If the directory /var/log/journal exists, the journal will log to
that directory instead. The advantage of this is the historic
data will be available immediately at boot. However, even with
a persistent journal, not all data will be kept forever. The
journal has a built-in log rotation mechanism that will trigger
monthly. In addition, by default, the journal will not be allowed
to get larger than 10% of the file system it is on, or leave less
than 15% of the file system free. These values can be tuned in
/etc/systemd/journald.conf, and the current limits on the size of
the journal are logged when the systemd-journald process starts,
as can be seen by the following command, which shows the top two
lines of journalctl output:
[root@serverX ~]#journalctl | head -2-- Logs begin at Wed 2014-03-05 15:13:37 CST, end at Thu 2014-03-06 21:57:54 CST. -- Mar 05 15:13:37 serverX.example.com systemd-journal[94]: Runtime journal is using 8.0M (max 277.8M, leaving 416.7M of free 2.7G, current limit 277.8M).
The systemd journal can be made persistent by creating the directory /var/log/journal as user root:
[root@serverX ~]#mkdir /var/log/journal
Ensure that the /var/log/journal directory is owned by the root user and group systemd-journal, and has the permissions 2755.
[root@serverX ~]#chown root:systemd-journal /var/log/journal[root@serverX ~]#chmod 2755 /var/log/journal
Either a reboot of the system or sending the special signal USR1 as user root to the systemd-journald process is required.
[root@serverX ~]#killall -USR1 systemd-journald
Since the systemd journal is now persistent across reboots, journalctl -b can reduce the output by only showing the log messages since the last boot of the system.

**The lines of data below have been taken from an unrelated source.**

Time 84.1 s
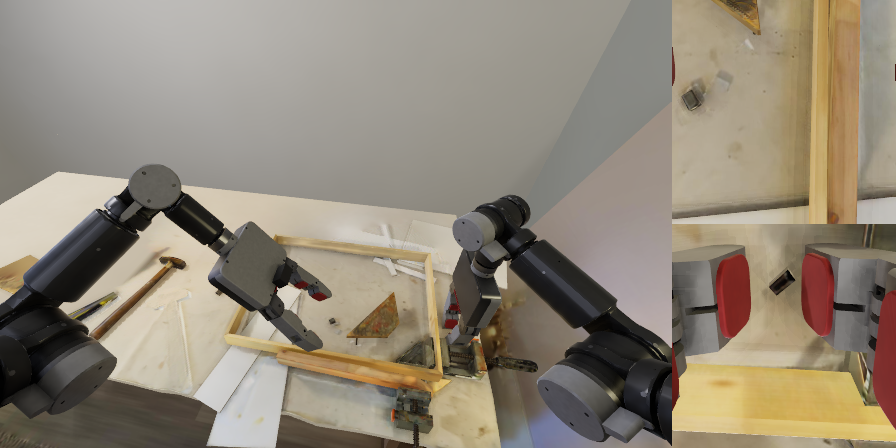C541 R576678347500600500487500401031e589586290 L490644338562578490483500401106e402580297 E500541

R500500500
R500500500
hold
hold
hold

[root@serverX ~]#journalctl -b
Note
When debugging a system crash with a persistent journal, it is usually required to limit the journal query to the reboot before the crash happened. The -b option can be accompanied by a negative number indicating to how many prior system boots the output should be limited. For example, the journalctl -b -1 limits the output to the previous boot.